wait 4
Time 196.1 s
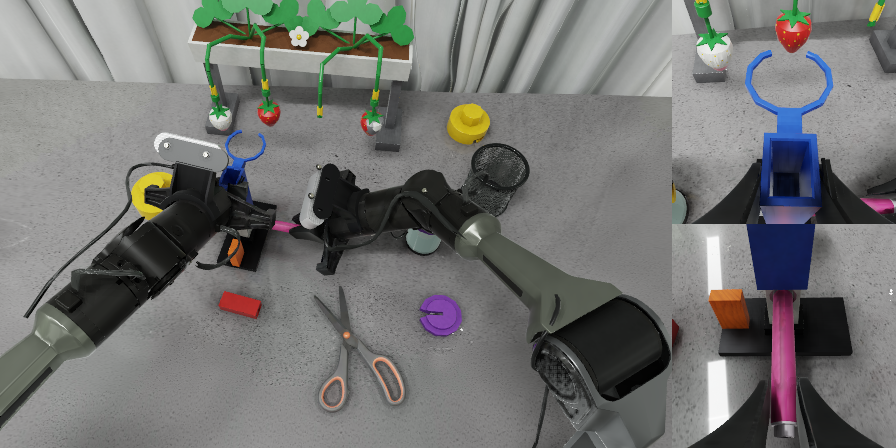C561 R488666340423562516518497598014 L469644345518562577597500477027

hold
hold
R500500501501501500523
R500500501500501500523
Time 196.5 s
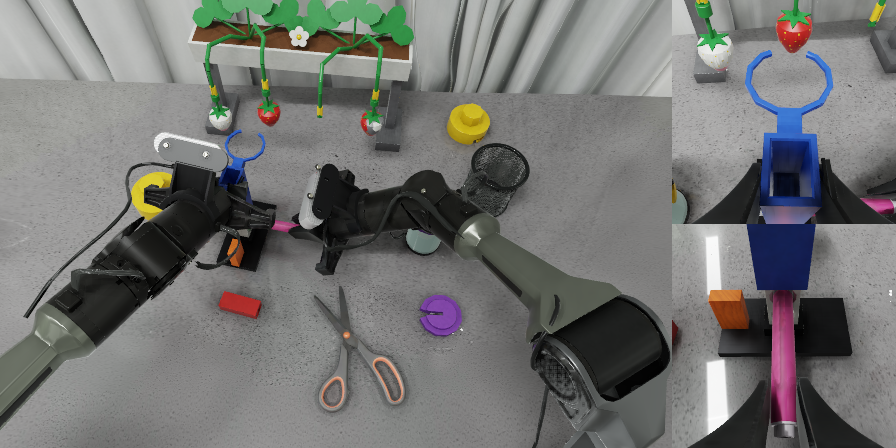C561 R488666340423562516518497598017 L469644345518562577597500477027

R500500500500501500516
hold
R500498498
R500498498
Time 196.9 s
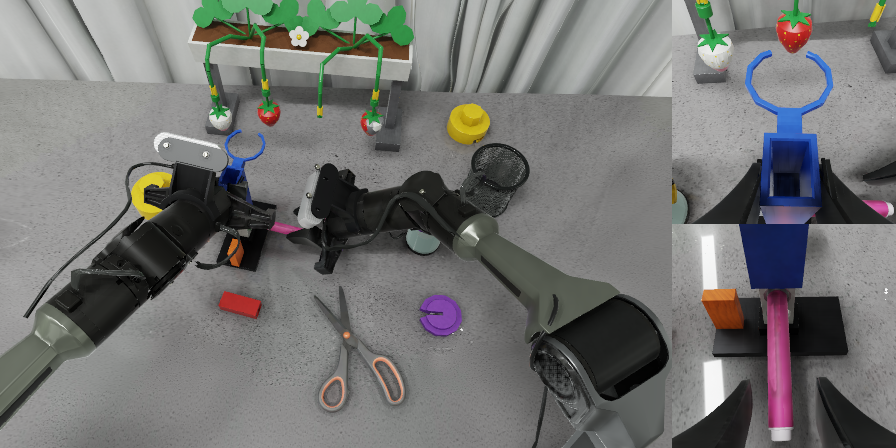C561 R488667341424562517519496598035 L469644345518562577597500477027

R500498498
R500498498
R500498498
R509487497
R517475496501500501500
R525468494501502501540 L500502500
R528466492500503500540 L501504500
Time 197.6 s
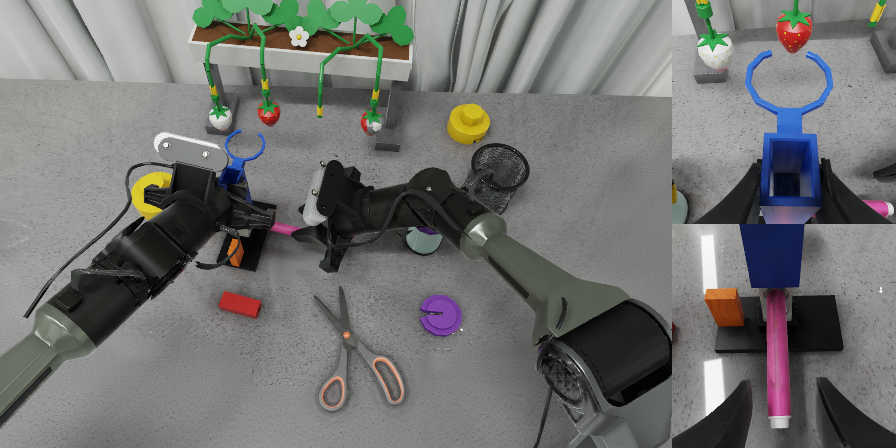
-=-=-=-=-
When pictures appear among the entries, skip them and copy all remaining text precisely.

wait 4
Time 196.1 s
C561 R488666340423562516518497598014 L469644345518562577597500477027

hold
hold
R500500501501501500523
R500500501500501500523
Time 196.5 s
C561 R488666340423562516518497598017 L469644345518562577597500477027

R500500500500501500516
hold
R500498498
R500498498
Time 196.9 s
C561 R488667341424562517519496598035 L469644345518562577597500477027

R500498498
R500498498
R500498498
R509487497
R517475496501500501500
R525468494501502501540 L500502500
R528466492500503500540 L501504500
Time 197.6 s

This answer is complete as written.